Building a comprehensive emergency action plan

Emergency sign

Does your facility have an Emergency Action Plan (EAP) in the event of a catastrophic injury or event? Without a well-devised plan, you may be unprepared to respond quickly enough to reduce the severity of an athlete’s injury or to mitigate potential damages associated with a catastrophic event.

An effective plan assigns specific responsibilities to staff members and includes cross-training for key personnel. Staff should be familiar with where emergency equipment and supplies are located and how to use them. Practice responding to a variety of potential scenarios to increase your staff’s comfort level.

Be sure to post emergency contact numbers prominently beside telephones for easy reference. Include specific instructions on how to use the phone system, such as dialing 9 before placing the call or using a specific phone line.
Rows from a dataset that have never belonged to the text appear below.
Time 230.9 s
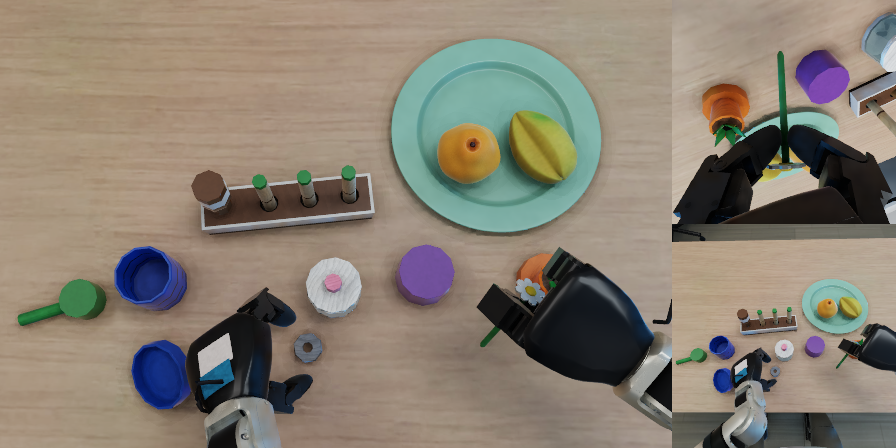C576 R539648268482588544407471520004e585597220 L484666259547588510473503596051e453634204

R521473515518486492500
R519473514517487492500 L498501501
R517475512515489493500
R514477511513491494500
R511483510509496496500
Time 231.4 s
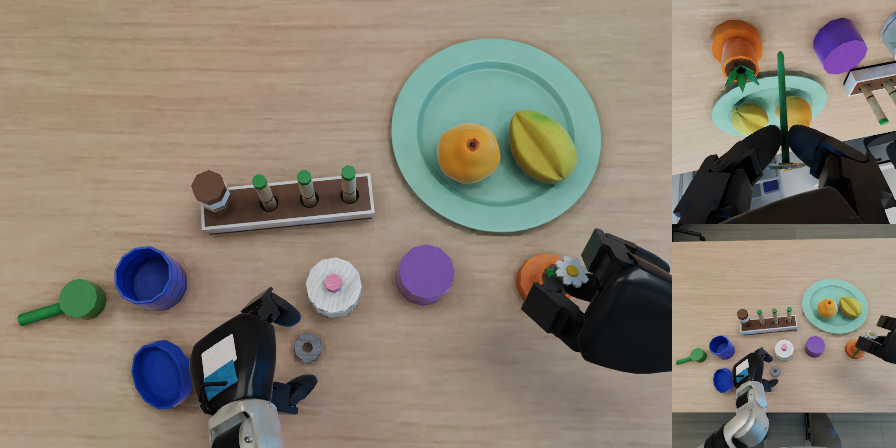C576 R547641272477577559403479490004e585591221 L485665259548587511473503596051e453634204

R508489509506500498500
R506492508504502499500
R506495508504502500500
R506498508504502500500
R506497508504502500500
At least one fire drill or emergency evacuation should be practiced per year, involving everyone in the facility— including clientele. This will reinforce your staff’s ability to evacuate everyone safely and measure the effectiveness of your plan.

Documentation is instrumental to improving your response during an emergency and for communicating with emergency responders, insurance adjusters, and the media. Keep your documentation factual; avoid expressing your opinion regarding negligence and what you can do in the future to prevent a similar incident.
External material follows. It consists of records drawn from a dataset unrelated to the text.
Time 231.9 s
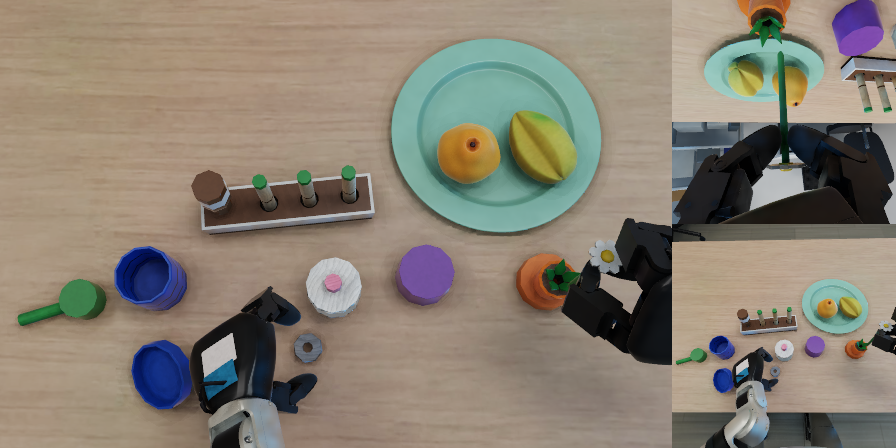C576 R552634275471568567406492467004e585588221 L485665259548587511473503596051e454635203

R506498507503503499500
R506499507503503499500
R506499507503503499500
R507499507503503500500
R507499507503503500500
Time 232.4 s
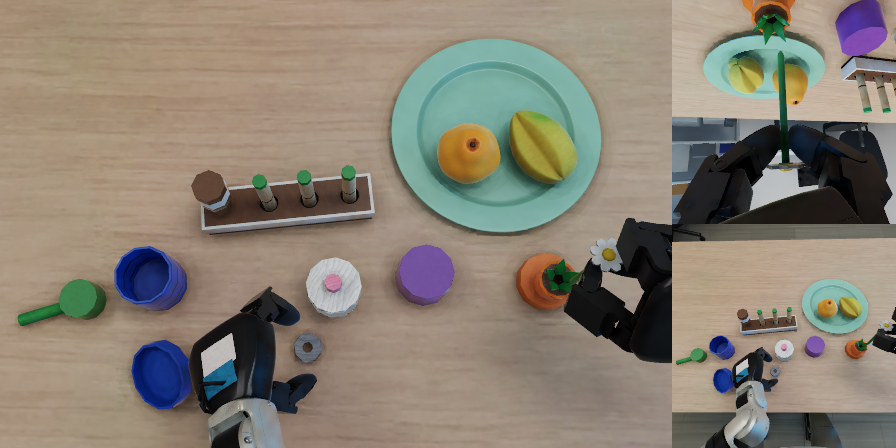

Identify a single spokesperson for managing media inquires—typically the owner, personal counsel, or facility manager. All media inquiries should be directed to your designated representative to avoid unauthorized comments. It is also wise to consult with your attorney before releasing any information to the media.

For additional assistance in developing your EAP, contact your local emergency medical and police departments for information and ideas they may offer.